Le prime ibernazioni umane risalgono agli anni Sessanta. Attualmente sono 337 le persone nel mondo che si sono fatte crioconservare, secondo quanto riferito dalle tre società, due americane e una russa, che offrono questo servizio. Ai ‘pazienti’, così vengono chiamati, già congelati si aggiungono oltre duemila persone che hanno stipulato il contratto per la crioconservazione post mortem, fra cui una decina italiani. Tra i nostri connazionali che hanno avuto accesso alla tecnica Aldo Fusciardi, probabilmente il primo nel nostro Paese, morto per infarto nel 2012 all’età di 75 anni. L’ultima ad essere crioconservata in Russia è Cecilia Iubei, un’anziana donna di 86 anni della provincia di Viterbo che è morta nel febbraio 2016. Matheryn Naovaratpong, invece, è senza dubbio la persona più giovane che sia mai stata ibernata: non aveva neanche tre anni quando è morta per un tumore incurabile al cervello. E’ possibile criopreservare sia il corpo intero che solo il cervello. La procedura idealmente inizia appena il cuore smette di battere e prima che sia dichiarata la morte cerebrale. Prima di portare il corpo a -196 gradi, la temperatura dell’azoto liquido, il sangue viene sostituito da una sostanza che protegge dalla principale controindicazione della tecnica, il congelamento dell’acqua nelle cellule. Il cadavere viene quindi conservato a testa in giù nei tewar, cisterne che contengono appunto azoto liquido, in attesa di essere ‘scongelato’.
Il costo di un’operazione del genere?
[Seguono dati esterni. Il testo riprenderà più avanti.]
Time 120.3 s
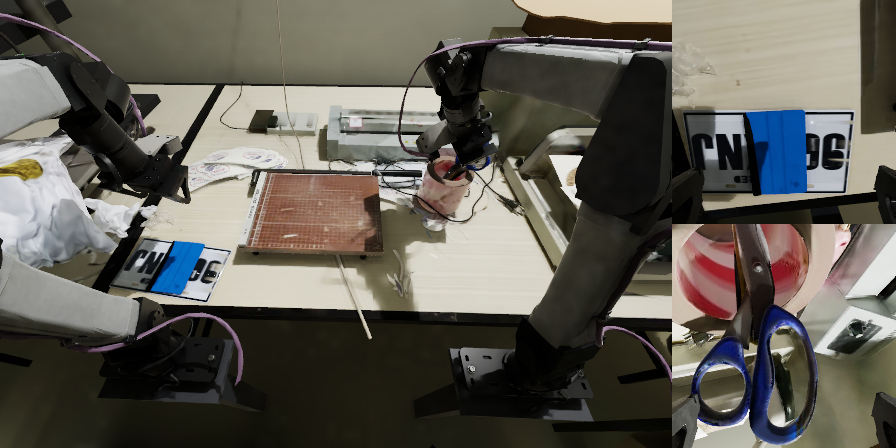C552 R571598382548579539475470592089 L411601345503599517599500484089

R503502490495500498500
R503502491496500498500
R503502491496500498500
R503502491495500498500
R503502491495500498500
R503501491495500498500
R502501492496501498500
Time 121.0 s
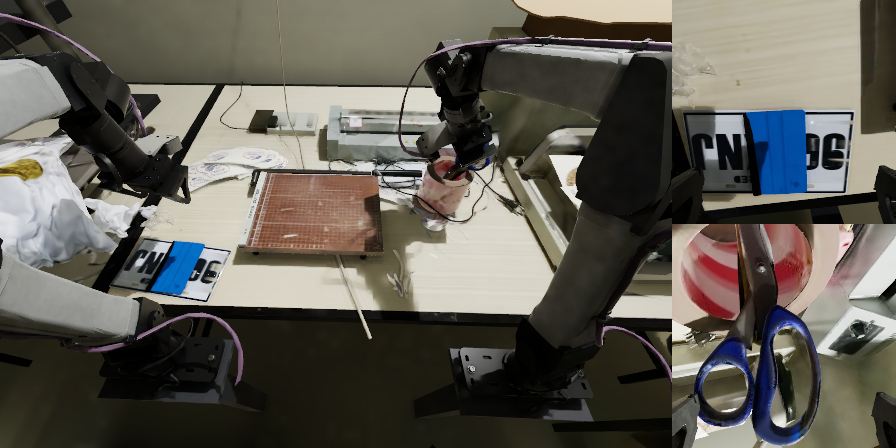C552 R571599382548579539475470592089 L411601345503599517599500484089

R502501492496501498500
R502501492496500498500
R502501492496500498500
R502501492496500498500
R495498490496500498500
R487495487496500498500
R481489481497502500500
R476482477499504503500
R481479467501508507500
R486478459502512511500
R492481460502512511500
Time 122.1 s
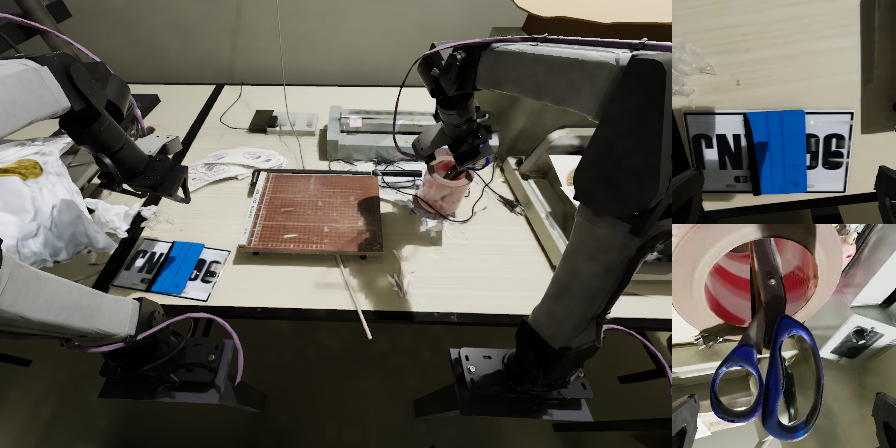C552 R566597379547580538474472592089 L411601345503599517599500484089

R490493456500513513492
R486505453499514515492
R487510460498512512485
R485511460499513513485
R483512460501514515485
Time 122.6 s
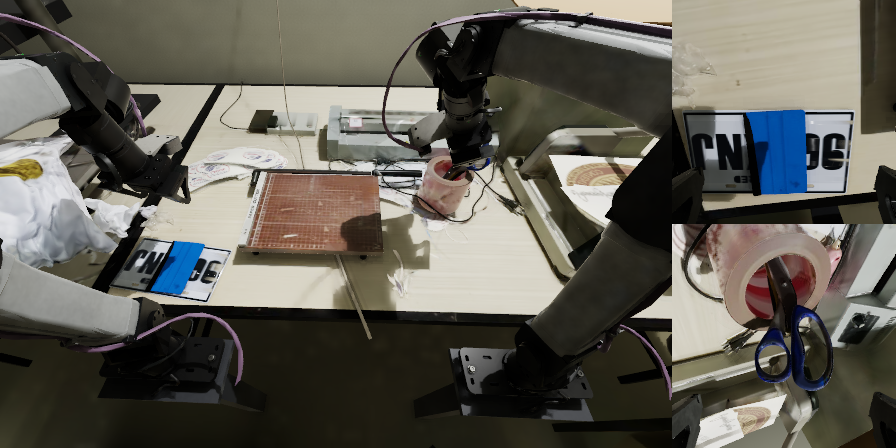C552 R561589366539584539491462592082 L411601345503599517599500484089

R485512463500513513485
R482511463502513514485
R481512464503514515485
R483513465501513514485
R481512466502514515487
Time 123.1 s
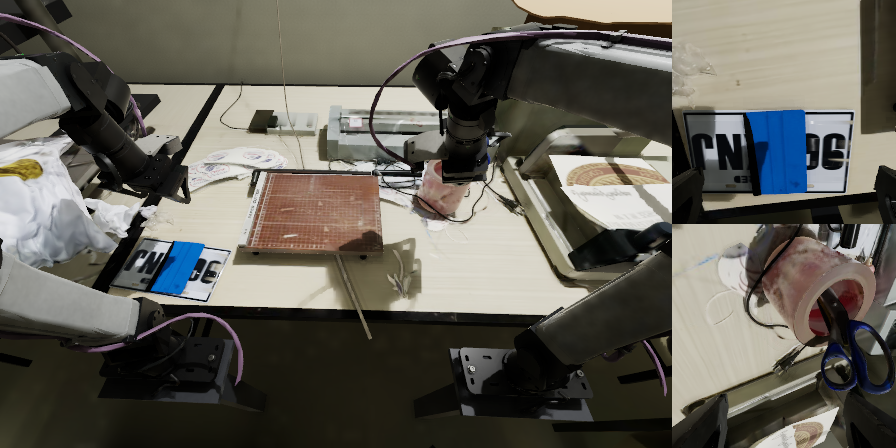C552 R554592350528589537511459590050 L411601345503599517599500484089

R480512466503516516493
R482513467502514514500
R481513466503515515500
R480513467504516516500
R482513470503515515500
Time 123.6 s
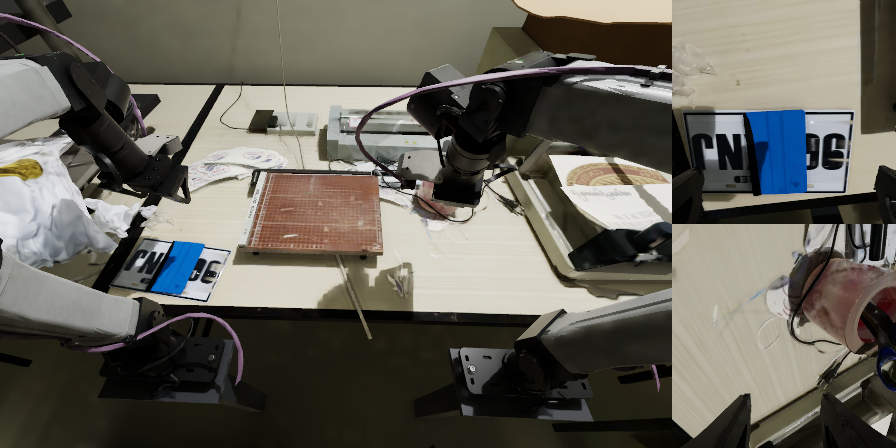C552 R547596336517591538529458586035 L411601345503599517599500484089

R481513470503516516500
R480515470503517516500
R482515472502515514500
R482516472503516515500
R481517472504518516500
Dai 200 mila dollari – circa 188 mila euro – in Usa, ai 36 mila, in Russia, per il corpo intero. Per il solo cervello, invece, dagli 80 mila della ditta più cara alla ‘modesta’ richiesta, se si preferisce la ditta europea, di 17 mila euro. Il risparmio è invece assicurato sulla polizza a garanzia della riuscita dell’operazione: al momento, infatti, precisano i siti delle compagnie preposte al servizio di criocongelamento, le tecniche non permettono di riportare in vita i corpi così trattati. Come si dice, del doman non v’è certezza….
A.B.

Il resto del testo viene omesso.